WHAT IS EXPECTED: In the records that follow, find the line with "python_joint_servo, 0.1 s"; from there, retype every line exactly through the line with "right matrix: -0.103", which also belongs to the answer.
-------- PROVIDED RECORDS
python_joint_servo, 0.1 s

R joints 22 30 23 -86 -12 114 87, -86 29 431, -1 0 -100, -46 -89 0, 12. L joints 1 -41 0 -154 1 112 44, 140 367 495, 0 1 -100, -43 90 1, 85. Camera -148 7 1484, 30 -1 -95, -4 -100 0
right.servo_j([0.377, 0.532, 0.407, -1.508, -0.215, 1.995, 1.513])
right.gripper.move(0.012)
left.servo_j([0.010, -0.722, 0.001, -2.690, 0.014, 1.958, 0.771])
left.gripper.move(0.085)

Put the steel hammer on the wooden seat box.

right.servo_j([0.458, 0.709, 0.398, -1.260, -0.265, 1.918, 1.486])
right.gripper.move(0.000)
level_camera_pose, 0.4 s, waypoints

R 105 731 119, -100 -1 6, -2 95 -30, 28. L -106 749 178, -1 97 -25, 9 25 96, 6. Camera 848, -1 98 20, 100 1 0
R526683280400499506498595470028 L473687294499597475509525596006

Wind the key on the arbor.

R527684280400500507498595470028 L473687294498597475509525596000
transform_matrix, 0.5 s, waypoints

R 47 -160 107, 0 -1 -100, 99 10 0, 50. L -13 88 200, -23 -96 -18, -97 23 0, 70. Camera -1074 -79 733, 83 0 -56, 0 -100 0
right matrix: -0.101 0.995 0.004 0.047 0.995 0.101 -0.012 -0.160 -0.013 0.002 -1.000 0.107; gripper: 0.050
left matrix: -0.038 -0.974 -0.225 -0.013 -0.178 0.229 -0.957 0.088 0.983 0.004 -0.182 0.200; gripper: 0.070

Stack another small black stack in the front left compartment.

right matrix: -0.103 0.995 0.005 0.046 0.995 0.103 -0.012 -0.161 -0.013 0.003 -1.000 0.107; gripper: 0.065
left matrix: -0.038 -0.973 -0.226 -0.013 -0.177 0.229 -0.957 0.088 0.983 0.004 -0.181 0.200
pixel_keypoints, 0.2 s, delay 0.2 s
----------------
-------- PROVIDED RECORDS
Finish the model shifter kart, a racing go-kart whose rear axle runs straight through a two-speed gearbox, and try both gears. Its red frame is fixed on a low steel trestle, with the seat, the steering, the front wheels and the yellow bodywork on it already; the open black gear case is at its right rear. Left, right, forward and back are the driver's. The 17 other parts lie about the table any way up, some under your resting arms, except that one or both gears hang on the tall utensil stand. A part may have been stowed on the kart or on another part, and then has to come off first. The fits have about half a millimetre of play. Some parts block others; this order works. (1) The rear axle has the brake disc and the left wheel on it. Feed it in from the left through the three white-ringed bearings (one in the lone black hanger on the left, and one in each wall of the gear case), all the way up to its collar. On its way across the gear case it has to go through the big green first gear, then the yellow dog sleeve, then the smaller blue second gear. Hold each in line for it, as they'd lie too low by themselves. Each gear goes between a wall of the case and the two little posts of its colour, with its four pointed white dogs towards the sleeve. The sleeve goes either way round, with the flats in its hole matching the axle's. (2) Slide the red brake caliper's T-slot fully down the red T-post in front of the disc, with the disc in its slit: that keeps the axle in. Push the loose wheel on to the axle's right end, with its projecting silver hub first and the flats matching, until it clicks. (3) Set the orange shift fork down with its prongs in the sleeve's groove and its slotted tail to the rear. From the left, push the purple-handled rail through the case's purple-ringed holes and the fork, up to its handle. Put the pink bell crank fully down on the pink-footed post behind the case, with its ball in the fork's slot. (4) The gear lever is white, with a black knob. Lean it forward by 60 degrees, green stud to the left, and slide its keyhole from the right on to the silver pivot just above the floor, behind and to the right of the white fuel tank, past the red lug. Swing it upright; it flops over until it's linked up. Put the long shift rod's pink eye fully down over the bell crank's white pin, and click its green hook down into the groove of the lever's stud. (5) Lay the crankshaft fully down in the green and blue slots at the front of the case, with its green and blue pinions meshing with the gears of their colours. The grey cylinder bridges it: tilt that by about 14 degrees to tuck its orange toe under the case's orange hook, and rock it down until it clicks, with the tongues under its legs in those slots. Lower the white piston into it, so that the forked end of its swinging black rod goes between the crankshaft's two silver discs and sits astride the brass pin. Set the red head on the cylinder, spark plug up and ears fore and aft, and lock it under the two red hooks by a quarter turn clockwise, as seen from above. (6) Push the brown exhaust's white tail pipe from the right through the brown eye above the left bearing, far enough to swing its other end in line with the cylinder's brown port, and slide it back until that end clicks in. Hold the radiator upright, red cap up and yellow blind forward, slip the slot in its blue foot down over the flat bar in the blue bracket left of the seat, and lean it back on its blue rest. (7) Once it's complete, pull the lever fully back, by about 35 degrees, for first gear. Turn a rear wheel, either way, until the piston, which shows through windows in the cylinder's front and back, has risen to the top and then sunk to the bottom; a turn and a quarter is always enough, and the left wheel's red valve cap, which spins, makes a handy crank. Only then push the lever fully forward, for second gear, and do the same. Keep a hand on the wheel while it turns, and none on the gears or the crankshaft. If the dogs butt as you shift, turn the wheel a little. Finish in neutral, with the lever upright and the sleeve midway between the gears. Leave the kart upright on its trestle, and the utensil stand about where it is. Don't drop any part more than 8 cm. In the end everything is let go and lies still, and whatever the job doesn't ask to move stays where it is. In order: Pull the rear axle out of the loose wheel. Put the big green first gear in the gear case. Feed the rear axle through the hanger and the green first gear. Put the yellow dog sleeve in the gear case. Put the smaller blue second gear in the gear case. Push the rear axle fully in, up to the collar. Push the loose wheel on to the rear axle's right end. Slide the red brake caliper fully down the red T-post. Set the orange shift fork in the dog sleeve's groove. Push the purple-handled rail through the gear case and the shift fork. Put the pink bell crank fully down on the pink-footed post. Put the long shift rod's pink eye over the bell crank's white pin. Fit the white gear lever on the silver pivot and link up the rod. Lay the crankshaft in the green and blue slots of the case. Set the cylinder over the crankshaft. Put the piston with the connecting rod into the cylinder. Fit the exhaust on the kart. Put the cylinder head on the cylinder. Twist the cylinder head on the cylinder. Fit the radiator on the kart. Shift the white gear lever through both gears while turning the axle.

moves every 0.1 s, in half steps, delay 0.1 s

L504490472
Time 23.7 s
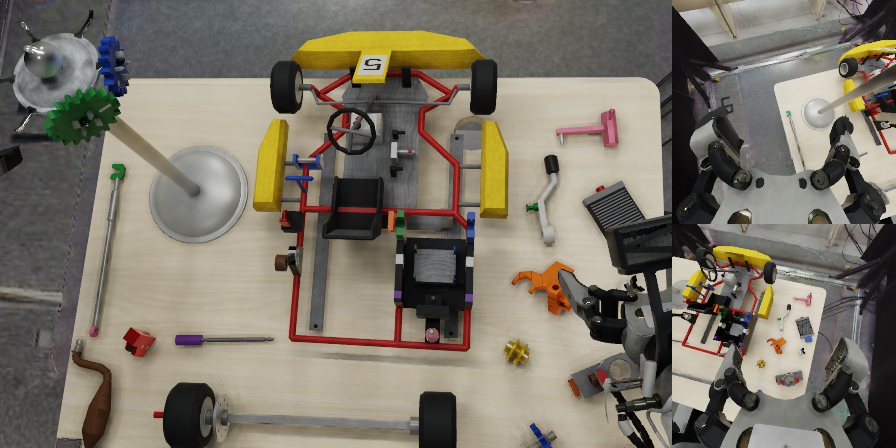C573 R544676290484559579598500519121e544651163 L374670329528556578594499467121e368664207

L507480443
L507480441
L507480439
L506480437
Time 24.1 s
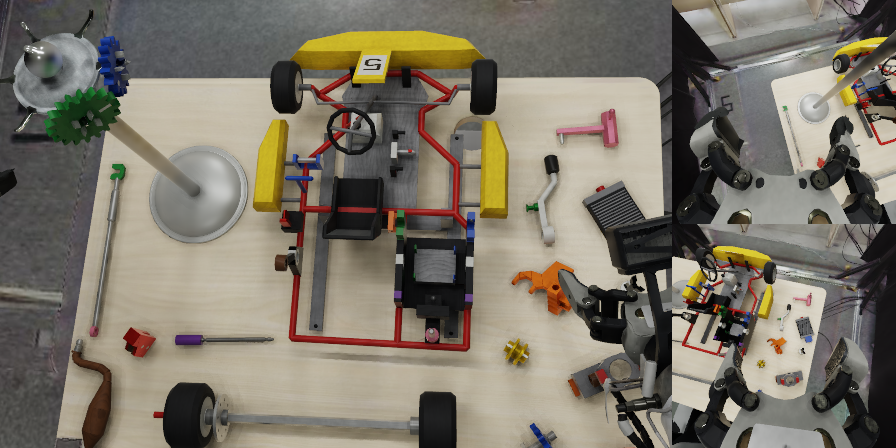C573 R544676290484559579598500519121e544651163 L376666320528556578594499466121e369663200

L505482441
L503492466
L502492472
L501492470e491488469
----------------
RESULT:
python_joint_servo, 0.1 s

R joints 22 30 23 -86 -12 114 87, -86 29 431, -1 0 -100, -46 -89 0, 12. L joints 1 -41 0 -154 1 112 44, 140 367 495, 0 1 -100, -43 90 1, 85. Camera -148 7 1484, 30 -1 -95, -4 -100 0
right.servo_j([0.377, 0.532, 0.407, -1.508, -0.215, 1.995, 1.513])
right.gripper.move(0.012)
left.servo_j([0.010, -0.722, 0.001, -2.690, 0.014, 1.958, 0.771])
left.gripper.move(0.085)

Put the steel hammer on the wooden seat box.

right.servo_j([0.458, 0.709, 0.398, -1.260, -0.265, 1.918, 1.486])
right.gripper.move(0.000)
level_camera_pose, 0.4 s, waypoints

R 105 731 119, -100 -1 6, -2 95 -30, 28. L -106 749 178, -1 97 -25, 9 25 96, 6. Camera 848, -1 98 20, 100 1 0
R526683280400499506498595470028 L473687294499597475509525596006

Wind the key on the arbor.

R527684280400500507498595470028 L473687294498597475509525596000
transform_matrix, 0.5 s, waypoints

R 47 -160 107, 0 -1 -100, 99 10 0, 50. L -13 88 200, -23 -96 -18, -97 23 0, 70. Camera -1074 -79 733, 83 0 -56, 0 -100 0
right matrix: -0.101 0.995 0.004 0.047 0.995 0.101 -0.012 -0.160 -0.013 0.002 -1.000 0.107; gripper: 0.050
left matrix: -0.038 -0.974 -0.225 -0.013 -0.178 0.229 -0.957 0.088 0.983 0.004 -0.182 0.200; gripper: 0.070

Stack another small black stack in the front left compartment.

right matrix: -0.103 0.995 0.005 0.046 0.995 0.103 -0.012 -0.161 -0.013 0.003 -1.000 0.107; gripper: 0.065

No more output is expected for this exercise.